Krishnakumar, Jaya (1); Chavez Juarez, Florian (2) (2017). 'An agent based modelling of multidimensional capabilities and an evaluation of their estimation by structural equation models' Paper presented at the annual conference of the HDCA, Cape Town 2017.
The empirical operationalisation remains a key challenge for the capability approach. Structural equation models (SEM) have been increasingly used to estimate the unobserved capabilities. However, the appropriateness of this approach still subject to discussion. In a previous study (Krishnakumar and Chávez Juárez, 2016, Social Indicators Research) we used an innovative approach to simulate a real life scenario using an agent-based model and then evaluate the performance of SEM methodology by comparing the estimates to the ‘true’ values we have previously simulated. Being the first one of its kind in this domain, the study was focussed on the suitability of the methodology for capturing capabilities, by adopting a relatively simplistic view of the real world: a single dimension of well-being namely education and some basic behavioural assumptions of the different agents.
In this study, we extend this previous work in two major directions that bring the model much closer to a real life situation. First, by adding the health and social relations dimensions and by introducing links among the different dimensions, thus obtaining a multidimensional model with three wellbeing dimensions. Second, we model this artificial world much closer to reality by calibrating many processes using actual data and by initiating the model with a true population. In this respect, we use the Mexican Family Life Survey to build our initial population and to estimate various phenomena we include in the model. These phenomena include the wage structure of the economy, the age-dependent health shocks, the education dependent fertility rates and so on. Finally, we also explore different ways of conceptualising capabilities in our modelling framework, and make comparisons among them. A first approach is based on the notion potential achievements, where we simulate both the actual outcome and simultaneously the potential outcome. We then consider the potential outcome as a measure of capabilities. The second approach is based on the notion of choices, where we capture for every period the set of choices individuals and families had. We also capture interaction effects among the different dimensions.
For the initialisation, we use information on the family structure, the type of locality where the family lives and individual level indicators such as age, education, cognitive abilities, gender, the role in the family and the type of school they are attending. Using this complete information enables us to start with a population that is very closed to the actual population in Mexico, including all the heterogeneities that might be present.
Once the model is initiated, education and health decisions are taken on an annual basis and the model is simulated for a long period of time. Our model contains an elaborate process of human capital accumulation by which previous human capital, health and cognitive abilities determine how much a child learns in a given school year.
The model reproduces several key distributions according to the observed data. For instance, our implementation of the human capital accumulation reproduces the distribution of years of education quite coherently. The age structure of the population is also reproduced over the simulated periods. Overall, the data generated by the model looks very similar to actual data from a country like Mexico, with the important difference that we can also observe generally unobservable variables such as capabilities and sets of choices.
Several outcome indicators are being considered for representing functionnings, such as years of education, type of schooling and the number of repeated grades in the education dimension, the number and intensity of health shocks and the amount of health care expenditures in the health dimension, and the size and quality of the social networks for the social relations dimension. All these variables are generally available in real world data, but do not directly relate to capabilities.

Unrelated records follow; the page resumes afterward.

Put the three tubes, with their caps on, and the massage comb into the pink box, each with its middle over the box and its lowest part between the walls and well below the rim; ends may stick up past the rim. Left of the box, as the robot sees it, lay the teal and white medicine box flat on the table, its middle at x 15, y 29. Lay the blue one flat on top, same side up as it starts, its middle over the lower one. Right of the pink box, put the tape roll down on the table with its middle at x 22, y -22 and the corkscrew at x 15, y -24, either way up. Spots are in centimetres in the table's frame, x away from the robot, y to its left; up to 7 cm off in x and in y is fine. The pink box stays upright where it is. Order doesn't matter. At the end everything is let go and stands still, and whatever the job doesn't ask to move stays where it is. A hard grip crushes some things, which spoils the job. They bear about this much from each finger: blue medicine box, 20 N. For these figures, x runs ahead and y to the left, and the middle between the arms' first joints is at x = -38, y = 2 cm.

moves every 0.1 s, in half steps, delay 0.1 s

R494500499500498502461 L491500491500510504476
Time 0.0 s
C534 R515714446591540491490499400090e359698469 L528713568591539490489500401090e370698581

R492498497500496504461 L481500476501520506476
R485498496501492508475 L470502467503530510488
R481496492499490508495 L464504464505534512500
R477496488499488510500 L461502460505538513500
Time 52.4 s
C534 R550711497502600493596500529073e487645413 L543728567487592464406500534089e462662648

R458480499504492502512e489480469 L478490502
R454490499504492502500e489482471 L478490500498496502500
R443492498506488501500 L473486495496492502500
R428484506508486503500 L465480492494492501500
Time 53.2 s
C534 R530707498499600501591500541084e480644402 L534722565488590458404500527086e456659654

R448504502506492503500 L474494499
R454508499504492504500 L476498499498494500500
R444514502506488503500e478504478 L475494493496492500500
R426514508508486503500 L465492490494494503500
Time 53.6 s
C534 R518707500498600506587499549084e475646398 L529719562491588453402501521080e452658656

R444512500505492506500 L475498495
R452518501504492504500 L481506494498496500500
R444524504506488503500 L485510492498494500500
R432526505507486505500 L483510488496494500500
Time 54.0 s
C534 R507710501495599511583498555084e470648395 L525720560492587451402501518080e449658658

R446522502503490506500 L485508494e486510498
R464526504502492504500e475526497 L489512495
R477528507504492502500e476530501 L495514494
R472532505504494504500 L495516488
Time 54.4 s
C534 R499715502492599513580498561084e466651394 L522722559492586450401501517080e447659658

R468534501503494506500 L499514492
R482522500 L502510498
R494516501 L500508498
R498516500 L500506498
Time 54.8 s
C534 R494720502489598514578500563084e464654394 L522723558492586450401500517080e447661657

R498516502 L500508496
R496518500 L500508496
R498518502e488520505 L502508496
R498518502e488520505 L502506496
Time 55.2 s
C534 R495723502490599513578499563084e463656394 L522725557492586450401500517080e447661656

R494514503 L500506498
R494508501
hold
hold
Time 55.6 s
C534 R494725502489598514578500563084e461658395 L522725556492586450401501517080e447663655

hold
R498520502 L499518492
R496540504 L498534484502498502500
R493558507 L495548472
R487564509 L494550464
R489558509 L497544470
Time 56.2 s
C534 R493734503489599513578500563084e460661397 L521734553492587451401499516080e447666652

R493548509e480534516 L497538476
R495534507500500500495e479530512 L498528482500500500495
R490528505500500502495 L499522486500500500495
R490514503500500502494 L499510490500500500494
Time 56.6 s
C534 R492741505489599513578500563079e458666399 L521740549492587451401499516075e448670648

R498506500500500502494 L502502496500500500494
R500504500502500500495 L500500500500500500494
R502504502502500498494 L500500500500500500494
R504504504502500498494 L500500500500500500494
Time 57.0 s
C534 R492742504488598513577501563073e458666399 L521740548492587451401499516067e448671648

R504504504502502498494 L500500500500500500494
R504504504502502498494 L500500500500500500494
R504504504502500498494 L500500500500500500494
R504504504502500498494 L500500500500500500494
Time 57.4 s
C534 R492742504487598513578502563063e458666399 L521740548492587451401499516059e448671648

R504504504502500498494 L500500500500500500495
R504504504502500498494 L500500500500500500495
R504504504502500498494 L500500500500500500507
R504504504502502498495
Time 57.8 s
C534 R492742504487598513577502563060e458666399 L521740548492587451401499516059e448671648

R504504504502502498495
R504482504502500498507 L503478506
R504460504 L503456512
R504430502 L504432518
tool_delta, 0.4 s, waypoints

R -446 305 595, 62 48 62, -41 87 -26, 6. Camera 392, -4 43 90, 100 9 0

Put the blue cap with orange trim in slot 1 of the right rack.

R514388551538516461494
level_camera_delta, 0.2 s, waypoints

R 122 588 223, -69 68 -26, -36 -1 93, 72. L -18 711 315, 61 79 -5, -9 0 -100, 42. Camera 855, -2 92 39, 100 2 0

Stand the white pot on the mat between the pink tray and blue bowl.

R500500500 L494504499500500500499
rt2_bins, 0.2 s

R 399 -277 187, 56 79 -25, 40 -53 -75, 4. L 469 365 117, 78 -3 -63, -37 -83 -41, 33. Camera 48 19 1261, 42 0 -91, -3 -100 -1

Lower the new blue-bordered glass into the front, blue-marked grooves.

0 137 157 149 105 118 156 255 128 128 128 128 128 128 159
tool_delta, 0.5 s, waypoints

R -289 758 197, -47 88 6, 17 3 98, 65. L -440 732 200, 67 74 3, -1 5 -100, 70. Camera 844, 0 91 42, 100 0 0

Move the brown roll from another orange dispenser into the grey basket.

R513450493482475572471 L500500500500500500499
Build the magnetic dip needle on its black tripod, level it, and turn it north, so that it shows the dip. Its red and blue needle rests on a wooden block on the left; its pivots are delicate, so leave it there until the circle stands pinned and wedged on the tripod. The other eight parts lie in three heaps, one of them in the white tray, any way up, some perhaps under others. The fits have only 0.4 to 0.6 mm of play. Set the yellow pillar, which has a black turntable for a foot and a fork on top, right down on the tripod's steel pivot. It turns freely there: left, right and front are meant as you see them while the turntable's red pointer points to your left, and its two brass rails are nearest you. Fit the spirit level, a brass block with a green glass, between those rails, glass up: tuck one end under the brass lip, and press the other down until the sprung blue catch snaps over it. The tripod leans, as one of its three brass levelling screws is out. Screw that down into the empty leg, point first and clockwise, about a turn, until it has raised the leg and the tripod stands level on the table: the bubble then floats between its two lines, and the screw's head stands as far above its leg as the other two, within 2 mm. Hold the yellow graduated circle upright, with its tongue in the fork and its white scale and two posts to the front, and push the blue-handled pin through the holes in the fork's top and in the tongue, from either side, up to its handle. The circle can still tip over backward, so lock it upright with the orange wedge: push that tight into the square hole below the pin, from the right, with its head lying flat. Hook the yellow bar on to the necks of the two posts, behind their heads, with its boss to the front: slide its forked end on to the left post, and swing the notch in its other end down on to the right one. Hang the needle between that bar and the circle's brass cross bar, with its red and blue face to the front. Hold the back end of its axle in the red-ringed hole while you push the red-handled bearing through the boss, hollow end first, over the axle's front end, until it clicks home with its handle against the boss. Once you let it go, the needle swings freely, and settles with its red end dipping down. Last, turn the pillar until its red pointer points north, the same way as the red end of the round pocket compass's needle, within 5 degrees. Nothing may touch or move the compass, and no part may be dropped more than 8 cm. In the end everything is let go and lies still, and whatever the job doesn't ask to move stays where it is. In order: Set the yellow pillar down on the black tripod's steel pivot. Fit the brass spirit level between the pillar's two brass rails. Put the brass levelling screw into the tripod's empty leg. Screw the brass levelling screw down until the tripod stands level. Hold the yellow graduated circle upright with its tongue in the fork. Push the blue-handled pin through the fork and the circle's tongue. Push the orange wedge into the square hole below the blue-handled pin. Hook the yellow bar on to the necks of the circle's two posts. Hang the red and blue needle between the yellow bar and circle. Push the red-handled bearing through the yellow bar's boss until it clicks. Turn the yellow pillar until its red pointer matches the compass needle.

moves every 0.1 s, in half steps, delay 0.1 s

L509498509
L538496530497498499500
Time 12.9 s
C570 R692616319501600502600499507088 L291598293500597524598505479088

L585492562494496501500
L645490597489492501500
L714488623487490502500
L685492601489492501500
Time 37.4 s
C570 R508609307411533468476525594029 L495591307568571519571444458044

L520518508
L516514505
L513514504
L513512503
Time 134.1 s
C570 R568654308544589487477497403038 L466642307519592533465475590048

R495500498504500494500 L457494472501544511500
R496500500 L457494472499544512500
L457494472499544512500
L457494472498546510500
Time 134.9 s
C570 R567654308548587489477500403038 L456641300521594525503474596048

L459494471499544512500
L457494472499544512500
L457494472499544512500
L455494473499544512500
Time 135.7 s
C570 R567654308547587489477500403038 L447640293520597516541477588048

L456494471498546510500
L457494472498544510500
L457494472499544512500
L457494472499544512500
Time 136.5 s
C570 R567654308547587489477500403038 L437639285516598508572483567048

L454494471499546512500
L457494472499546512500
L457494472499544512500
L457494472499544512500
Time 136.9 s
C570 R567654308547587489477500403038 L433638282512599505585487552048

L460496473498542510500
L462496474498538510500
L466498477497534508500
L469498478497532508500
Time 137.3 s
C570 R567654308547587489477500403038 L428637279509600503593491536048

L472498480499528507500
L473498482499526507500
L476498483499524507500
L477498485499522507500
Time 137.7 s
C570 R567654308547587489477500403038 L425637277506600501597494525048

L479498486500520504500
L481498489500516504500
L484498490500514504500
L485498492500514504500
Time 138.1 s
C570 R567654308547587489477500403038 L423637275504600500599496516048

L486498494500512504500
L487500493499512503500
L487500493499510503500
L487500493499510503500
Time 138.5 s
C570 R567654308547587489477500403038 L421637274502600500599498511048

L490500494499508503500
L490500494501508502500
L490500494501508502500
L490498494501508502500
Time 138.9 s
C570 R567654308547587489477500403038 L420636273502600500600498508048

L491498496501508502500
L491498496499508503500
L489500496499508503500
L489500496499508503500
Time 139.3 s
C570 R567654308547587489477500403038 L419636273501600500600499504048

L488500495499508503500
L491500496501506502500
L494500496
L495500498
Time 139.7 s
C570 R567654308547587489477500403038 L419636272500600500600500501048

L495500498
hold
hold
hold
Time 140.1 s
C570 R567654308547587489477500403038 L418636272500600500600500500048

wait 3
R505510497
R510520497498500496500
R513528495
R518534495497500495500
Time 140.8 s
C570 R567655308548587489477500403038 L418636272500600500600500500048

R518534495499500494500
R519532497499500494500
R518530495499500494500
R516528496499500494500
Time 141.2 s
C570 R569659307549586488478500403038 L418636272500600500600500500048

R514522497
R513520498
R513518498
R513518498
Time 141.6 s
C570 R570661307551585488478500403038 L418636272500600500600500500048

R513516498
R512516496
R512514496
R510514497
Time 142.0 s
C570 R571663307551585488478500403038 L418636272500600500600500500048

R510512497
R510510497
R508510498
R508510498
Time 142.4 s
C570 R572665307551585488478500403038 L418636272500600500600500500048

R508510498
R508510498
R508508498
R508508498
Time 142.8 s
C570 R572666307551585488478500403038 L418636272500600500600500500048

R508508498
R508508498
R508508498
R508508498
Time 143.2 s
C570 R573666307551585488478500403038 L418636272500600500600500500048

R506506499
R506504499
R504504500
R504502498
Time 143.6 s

We then use these indicators to estimate the underlying capabilities by the means of two econometric approaches. First, we use conventional latent variable models to estimate capabilities defined by the notion of potential achievements (e.g. potential human capital). Second, we use latent class models to estimate capabilities according to the set of choices approach. In both cases, we will then compare the estimated capabilities to the true (simulated) capabilities in our model and assess the quality of the estimation.
Currently we are programming the last details of the models and expect to have the econometric results by the end of April 2017. Based on some preliminary analyses and the insights from our previous study, we expect both approaches to provide good estimates of the underlying capabilities.